Before finetuning, spend time understanding what the base model gets wrong. Categorise the failures so you can fix them in your data:

  • Misspellings — surprisingly common in base models
  • Too verbose — model answers with an essay when a sentence would do
  • Repetitive — curb with stop tokens; also ensure your training data doesn't repeat heavily

10 Practical Approach to Finetuning

This is the workflow I'm keeping close to hand. It's deliberately conservative — start small, validate fast, scale only when you have evidence it's working.

  1. 1
    Define your task — be precise about inputs, outputs, and what "good" looks like
  2. 2
    Collect data related to those inputs and outputs
  3. 3
    Generate synthetic data with a larger LLM if you don't have enough real examples
  4. 4
    Finetune a small model (400M–1B parameters) — fast feedback, low cost
  5. 5
    Vary the data volume — learn how sensitive your task is to data quantity
  6. 6
    Evaluate rigorously — human review + relevant benchmarks
  7. 7
    Collect more data and iterate if performance isn't satisfactory
  8. 8
    Increase task complexity gradually
  9. 9
    Scale model size only for genuinely complex tasks — bigger isn't always better

Task complexity vs model size

  • Writing tasks are harder — they require more output tokens, and typically need larger models
  • Harder tasks + multiple simultaneous tasks require larger models

Model size and GPU memory

Training needs far more memory than inference. A 16GB GPU can only train a ~1B parameter model. Here's a quick reference:

AWS Instance GPUs GPU Memory Max inference (params) Max training (tokens)
p3.2xlarge1× V10016GB7B1B
p3.8xlarge4× V10064GB7B1B
p3.16xlarge8× V100128GB7B1B
p3dn.24xlarge8× V100256GB14B2B
p4d.24xlarge8× A100320GB HBM218B2.5B
p4de.24xlarge8× A100640GB HBM2e32B5B

11 LoRA & Parameter-Efficient Finetuning (PEFT)
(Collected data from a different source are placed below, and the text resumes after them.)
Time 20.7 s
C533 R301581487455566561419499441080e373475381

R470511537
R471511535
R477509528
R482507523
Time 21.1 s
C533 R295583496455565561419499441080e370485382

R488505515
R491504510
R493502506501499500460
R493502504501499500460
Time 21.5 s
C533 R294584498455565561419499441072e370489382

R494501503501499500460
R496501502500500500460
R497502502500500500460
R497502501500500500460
Full finetuning updates every weight in the model — which is powerful but expensive. Parameter-Efficient Finetuning (PEFT) techniques train only a fraction of the parameters, dramatically reducing memory requirements while keeping most of the accuracy benefit.

🧬
Three families of PEFT
Addition-based — add new layers/adapters and train only those.
Selection-based — freeze most weights, select a sparse subset to update.
Reparametrisation-based (LoRA) — decompose weight updates into low-rank matrices and train those instead.
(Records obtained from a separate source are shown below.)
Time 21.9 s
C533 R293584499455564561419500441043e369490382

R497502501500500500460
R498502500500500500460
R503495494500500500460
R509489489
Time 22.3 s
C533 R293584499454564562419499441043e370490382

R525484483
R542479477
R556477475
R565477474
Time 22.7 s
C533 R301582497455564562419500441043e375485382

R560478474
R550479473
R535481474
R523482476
LoRA — Low-Rank Adaptation

LoRA is the most widely used PEFT technique. Instead of modifying the original weights directly, it trains a pair of small matrices whose product approximates the weight update. At inference, these are merged back into the main weights — so there's no additional latency compared to the full finetuned model.

  • For GPT-3, trainable parameters reduced by 10,000× vs full finetuning
  • Accuracy is slightly below full finetuning — an acceptable tradeoff in most cases
  • Same inference latency — LoRA weights merge with base weights at inference
  • Train new low-rank matrices, freeze the main weights
  • The new weights are rank decomposition matrices of the original weights' change
  • Train separately, merge at inference time
When to use LoRA: any time you want to finetune a model larger than your GPU can accommodate for full finetuning. It's also great for rapid experimentation — train multiple LoRA adapters for different tasks and swap them at inference time without keeping multiple full model copies.